WHAT DID DAVE MELTZER SAY:

January 31, 1994: "Rings finished its Battle Dimension tournament before 11,036 at Budokan Hall on 1/18 with Akira Maeda winning making Bitarze Tariel submit in the championship match. In a surprise, after the match, Maeda, who has ignored pro wrestling since Rings formed and said it was something in his past, challenged Nobuhiko Takada and Masakatsu Funaki to appear on his 3/19 show at the Yokohama Arena. The inability for Rings to sellout Budokan for its annual tournament final shows it has slipped to third place behind Pancrase and UWFI in the so-called shootfighting popularity ranks, which caused Maeda to acknowledge his competition offices.

1/21 Tokyo Budokan Hall (Rings - 11,036): Andre Tsuranamize b Alstan, Bart Vail b Peter Smit, Estan b Roza, Volk Han b Yoshihisa Yamamoto, Dick Leon-Vrij b Humoff, Chris Dolman b Nikolai Zouev, Battle Dimension '93 tournament championship: Akira Maeda b Bitarze Tariel"

February 7, 1994: In a discussion of an inter-promotional Onita/Tenryu match: "[T]he booming Japanese business with so many different companies doing big business at the same time can't last forever, particularly with the Japanese overall economy having taken a tumble over the past year. The stretch marks at the seems of the Japanese wrestling business are already beginning to be noted in the past few months--crowds of less than 1,200 for the smaller groups at the formerly automatic sellout' Korakuen Hall, and Rings failing to come even close to selling out Budokan last week for its Battle Dimension tournament final or the second Fujinami-Tenryu match at Sumo Hall coming nowhere close to a full house.
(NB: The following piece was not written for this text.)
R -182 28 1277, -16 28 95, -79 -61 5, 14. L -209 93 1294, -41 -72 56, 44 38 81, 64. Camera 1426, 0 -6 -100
The belief is it is inevitable the business can't continue at this level, so go for whatever big money match you can find in 1994 before the fall is so severe that the easy money matches even become hard money matches."
  
February 14, 1994: "There is a feud going on between Akira Maeda and Weekly Pro Wrestling magazine. Not sure the ramifications but believe Maeda has banned them from covering his shows. Maeda has been saying that RINGS isn't pro wrestling and that he (Maeda) isn't a pro wrestler, since pro wrestling has the reputation of being worked and even though what Maeda does is also worked, he goes to great lengths to hide that fact. Weekly Pro said that Maeda was a pro wrestler and that if he wasn't, his shows should be covered by Combat Sports magazines rather than pro wrestling magazines. Maeda had a five hour long elbow operation on 2/4 but will be back in time for the 3/19 Yokohama Arena show."